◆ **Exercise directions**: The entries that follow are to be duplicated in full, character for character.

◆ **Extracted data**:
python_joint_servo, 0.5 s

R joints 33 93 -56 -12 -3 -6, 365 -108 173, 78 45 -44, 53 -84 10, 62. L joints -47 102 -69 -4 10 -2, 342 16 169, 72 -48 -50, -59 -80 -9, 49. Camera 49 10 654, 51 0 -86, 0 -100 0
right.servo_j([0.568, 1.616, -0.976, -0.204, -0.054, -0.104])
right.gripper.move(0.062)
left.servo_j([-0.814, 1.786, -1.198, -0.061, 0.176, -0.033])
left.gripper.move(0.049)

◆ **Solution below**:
python_joint_servo, 0.5 s

R joints 33 93 -56 -12 -3 -6, 365 -108 173, 78 45 -44, 53 -84 10, 62. L joints -47 102 -69 -4 10 -2, 342 16 169, 72 -48 -50, -59 -80 -9, 49. Camera 49 10 654, 51 0 -86, 0 -100 0
right.servo_j([0.568, 1.616, -0.976, -0.204, -0.054, -0.104])
right.gripper.move(0.062)
left.servo_j([-0.814, 1.786, -1.198, -0.061, 0.176, -0.033])
left.gripper.move(0.049)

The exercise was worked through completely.